Some of the smartest people I know are not very successful at sales. This is probably because they make the 'professor mistake'.

This happens when you assume that your audience knows as much about your subject matter as you do.

Here's what happens: you spend so much time perfecting your knowledge on a specific subject that you end up believing that it is common knowledge.

But before you know it, you totally forget the fact that others haven't travelled that far up your learning curve.

I make this mistake more often than I want to admit!

A good example is when I assumed that everyone intuitively understood the importance of online personal branding. I got a reality check when only a handful of people signed up for my training program on the subject.

The lesson I learned is that I had failed to explain that great personal branding brings you more business. I simply assumed everyone would make that connection.

It turns out that to many people personal branding isn't even regarded as something positive because a lot of companies beat that out of their employees.

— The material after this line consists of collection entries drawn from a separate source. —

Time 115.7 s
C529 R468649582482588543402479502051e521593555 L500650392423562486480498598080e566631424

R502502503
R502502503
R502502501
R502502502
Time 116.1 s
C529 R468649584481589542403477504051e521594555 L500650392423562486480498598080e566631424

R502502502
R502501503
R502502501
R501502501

Looking back it seems very obvious but it is amazing how you can lose your bearings when you are in the fray.

Another element of the professor mistake is when you sound more like you are trying to communicate with your peers instead of your customers.

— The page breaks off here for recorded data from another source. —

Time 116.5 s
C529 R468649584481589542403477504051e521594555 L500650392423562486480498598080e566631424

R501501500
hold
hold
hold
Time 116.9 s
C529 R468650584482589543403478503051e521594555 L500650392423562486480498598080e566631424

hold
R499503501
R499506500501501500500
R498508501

This happens because there is pressure to keep up appearances within an industry.

There's this common irrational fear that 'dumbing things down' makes us look stupid. As a result, we tend to forget what is best for the customer.

What usually happens is that they just stop listening to a message they can't understand.

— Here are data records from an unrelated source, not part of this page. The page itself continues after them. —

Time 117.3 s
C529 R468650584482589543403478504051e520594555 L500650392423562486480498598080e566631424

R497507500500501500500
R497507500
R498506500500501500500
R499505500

Also, if your prospect's first impression is that doing business with you is going to be complicated, they will just move on.

We may feel smart but the customer feels dumb... Nobody wins...

There's another reason why we need to simplify our message:

Most of the time a sales process is all about convincing other stakeholders.

Your client probably needs to win the support of colleagues and clients to justify buying your product or service.

What do you think will happen when your business is difficult to understand? Not very much.

The same is true for reputation risk.

Your prospects need to understand what they are getting into, otherwise, there isn't much of an incentive for them to stick their neck out for you.

Great business development is about making it easy for your prospects to adopt what you offer.

Simplify your message so your prospects can intuitively understand what you can do for them.

And if they have questions, that is a good thing because it is not only an indication of interest but it also facilitates an ongoing dialogue.

Does that make sense?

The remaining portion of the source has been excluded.